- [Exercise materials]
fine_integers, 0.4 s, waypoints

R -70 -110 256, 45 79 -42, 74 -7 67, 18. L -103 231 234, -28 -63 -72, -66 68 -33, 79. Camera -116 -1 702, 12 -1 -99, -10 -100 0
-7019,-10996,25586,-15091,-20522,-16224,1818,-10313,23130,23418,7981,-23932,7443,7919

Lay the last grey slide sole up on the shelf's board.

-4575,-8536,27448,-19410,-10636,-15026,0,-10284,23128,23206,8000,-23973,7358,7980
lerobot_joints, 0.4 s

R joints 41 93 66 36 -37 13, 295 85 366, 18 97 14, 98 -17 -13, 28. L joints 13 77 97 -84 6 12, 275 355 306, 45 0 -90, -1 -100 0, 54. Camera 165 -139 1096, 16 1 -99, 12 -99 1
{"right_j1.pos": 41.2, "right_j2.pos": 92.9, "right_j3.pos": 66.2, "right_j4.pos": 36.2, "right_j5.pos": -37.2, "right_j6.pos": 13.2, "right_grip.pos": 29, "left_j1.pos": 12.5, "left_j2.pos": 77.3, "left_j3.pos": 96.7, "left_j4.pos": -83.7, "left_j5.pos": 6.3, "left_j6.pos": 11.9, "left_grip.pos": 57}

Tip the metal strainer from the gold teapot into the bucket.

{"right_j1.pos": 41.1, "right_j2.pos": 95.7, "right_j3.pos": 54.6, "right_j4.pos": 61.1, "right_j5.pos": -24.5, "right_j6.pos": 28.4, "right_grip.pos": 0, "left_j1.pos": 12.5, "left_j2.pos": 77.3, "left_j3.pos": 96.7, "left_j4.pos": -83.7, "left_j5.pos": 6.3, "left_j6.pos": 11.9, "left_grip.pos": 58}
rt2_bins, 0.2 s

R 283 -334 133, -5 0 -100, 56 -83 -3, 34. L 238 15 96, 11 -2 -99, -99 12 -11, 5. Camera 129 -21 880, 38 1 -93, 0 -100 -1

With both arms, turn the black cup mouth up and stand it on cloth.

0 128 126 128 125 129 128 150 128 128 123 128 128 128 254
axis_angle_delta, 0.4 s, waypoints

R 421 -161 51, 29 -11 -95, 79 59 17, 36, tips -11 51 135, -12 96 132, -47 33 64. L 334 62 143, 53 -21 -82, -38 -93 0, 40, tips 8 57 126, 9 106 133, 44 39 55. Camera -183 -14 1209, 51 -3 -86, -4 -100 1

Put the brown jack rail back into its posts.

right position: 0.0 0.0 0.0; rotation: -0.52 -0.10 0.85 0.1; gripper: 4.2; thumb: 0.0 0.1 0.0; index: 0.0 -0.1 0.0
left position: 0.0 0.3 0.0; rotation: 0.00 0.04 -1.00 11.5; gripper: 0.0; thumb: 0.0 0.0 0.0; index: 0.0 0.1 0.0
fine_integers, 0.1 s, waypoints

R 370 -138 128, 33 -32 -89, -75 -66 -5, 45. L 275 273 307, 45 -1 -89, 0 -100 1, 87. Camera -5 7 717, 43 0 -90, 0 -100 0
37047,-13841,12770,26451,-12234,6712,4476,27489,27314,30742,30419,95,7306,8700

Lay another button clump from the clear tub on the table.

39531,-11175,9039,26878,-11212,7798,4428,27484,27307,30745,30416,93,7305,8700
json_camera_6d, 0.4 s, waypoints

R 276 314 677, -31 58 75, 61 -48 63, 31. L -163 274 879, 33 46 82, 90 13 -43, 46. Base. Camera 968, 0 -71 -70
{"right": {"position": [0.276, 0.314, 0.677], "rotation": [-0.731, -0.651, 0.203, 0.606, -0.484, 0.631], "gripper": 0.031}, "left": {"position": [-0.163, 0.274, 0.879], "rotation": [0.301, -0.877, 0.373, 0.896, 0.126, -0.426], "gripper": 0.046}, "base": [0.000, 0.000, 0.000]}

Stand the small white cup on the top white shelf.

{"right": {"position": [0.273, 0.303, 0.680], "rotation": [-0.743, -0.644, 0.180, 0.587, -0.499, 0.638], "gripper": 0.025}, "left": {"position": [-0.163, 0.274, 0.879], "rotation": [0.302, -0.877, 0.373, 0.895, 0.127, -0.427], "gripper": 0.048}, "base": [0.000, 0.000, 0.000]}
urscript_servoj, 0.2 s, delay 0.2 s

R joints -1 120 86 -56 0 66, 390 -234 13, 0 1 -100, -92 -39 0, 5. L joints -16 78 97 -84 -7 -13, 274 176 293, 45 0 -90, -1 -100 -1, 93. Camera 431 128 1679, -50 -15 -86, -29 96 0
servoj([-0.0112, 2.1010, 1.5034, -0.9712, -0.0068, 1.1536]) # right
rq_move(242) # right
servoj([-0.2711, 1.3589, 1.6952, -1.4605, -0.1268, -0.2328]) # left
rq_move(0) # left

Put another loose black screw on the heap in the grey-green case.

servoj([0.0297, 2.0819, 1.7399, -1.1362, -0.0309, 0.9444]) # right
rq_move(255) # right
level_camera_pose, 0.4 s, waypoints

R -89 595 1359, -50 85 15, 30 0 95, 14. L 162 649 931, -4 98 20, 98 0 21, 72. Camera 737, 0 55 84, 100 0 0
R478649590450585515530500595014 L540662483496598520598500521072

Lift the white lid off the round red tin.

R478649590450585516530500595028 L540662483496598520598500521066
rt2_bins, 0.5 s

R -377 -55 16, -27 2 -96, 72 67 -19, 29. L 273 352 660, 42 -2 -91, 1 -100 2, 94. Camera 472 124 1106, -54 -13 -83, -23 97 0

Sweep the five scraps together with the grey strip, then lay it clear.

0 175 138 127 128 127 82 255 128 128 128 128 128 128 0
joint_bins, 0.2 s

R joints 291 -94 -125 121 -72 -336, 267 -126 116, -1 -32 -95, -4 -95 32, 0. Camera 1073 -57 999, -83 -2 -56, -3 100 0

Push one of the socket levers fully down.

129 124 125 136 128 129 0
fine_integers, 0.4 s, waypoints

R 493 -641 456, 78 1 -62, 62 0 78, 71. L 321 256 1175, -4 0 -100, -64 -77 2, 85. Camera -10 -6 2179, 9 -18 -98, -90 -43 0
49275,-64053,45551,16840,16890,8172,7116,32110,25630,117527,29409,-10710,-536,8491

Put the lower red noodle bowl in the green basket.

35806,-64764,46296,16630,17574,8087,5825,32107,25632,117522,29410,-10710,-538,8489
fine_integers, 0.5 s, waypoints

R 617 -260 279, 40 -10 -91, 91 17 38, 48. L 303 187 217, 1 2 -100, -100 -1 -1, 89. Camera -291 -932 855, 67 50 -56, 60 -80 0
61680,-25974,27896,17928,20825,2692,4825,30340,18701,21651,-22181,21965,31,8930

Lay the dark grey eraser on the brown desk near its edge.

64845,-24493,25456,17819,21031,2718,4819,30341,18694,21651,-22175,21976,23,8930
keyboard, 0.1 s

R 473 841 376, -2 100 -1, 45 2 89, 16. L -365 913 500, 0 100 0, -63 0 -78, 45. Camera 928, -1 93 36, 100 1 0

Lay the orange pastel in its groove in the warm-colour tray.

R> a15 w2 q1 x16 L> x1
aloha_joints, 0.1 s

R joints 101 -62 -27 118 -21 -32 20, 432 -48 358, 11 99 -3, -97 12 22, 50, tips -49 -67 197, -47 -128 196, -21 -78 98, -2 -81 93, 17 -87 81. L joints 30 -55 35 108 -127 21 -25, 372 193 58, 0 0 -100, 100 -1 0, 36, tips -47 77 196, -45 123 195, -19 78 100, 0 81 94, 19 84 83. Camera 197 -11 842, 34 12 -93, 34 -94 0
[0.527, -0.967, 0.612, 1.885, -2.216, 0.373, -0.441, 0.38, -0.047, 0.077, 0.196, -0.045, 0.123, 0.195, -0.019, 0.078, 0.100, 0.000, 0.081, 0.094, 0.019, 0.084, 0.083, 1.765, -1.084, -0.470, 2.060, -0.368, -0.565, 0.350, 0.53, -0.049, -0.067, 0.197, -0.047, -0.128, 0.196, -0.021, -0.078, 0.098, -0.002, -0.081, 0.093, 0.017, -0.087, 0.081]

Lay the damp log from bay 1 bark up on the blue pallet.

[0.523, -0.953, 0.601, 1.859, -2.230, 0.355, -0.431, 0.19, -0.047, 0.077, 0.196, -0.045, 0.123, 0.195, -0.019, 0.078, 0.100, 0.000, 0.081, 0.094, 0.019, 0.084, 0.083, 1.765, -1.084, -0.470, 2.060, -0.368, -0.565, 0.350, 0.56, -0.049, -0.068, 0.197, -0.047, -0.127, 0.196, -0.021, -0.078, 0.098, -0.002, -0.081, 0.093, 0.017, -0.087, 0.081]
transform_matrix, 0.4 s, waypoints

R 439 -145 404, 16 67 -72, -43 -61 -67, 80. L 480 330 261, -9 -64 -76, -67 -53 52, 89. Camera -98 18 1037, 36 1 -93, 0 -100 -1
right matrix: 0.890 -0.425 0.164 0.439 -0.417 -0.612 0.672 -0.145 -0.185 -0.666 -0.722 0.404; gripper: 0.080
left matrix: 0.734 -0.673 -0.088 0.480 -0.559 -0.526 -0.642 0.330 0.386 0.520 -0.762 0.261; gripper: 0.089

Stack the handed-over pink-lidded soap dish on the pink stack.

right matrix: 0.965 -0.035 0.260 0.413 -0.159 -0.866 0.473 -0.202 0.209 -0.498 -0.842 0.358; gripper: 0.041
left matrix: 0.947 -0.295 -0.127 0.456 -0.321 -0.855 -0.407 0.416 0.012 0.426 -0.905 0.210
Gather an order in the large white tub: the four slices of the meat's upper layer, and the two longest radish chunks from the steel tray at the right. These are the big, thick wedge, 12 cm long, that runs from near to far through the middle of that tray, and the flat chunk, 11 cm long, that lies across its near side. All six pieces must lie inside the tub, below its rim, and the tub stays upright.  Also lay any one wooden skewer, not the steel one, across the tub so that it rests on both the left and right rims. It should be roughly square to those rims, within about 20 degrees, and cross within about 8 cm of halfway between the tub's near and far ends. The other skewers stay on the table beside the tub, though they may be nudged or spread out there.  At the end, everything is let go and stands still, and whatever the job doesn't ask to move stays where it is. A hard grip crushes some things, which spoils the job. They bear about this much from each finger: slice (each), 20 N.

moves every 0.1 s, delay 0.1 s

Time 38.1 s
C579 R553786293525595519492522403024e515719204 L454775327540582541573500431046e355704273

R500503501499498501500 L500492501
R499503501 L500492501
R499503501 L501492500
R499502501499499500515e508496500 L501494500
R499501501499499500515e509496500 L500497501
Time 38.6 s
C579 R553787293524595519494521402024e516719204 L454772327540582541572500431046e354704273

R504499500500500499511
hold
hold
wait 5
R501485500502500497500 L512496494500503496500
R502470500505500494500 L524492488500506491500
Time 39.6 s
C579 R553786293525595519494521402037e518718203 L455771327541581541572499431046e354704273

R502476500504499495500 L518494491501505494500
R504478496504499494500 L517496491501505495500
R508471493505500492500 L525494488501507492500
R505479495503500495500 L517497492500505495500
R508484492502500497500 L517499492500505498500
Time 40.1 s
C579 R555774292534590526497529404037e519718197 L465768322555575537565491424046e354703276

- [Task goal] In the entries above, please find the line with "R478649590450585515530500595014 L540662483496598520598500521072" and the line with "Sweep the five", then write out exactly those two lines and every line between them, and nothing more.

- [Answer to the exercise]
R478649590450585515530500595014 L540662483496598520598500521072

Lift the white lid off the round red tin.

R478649590450585516530500595028 L540662483496598520598500521066
rt2_bins, 0.5 s

R -377 -55 16, -27 2 -96, 72 67 -19, 29. L 273 352 660, 42 -2 -91, 1 -100 2, 94. Camera 472 124 1106, -54 -13 -83, -23 97 0

Sweep the five scraps together with the grey strip, then lay it clear.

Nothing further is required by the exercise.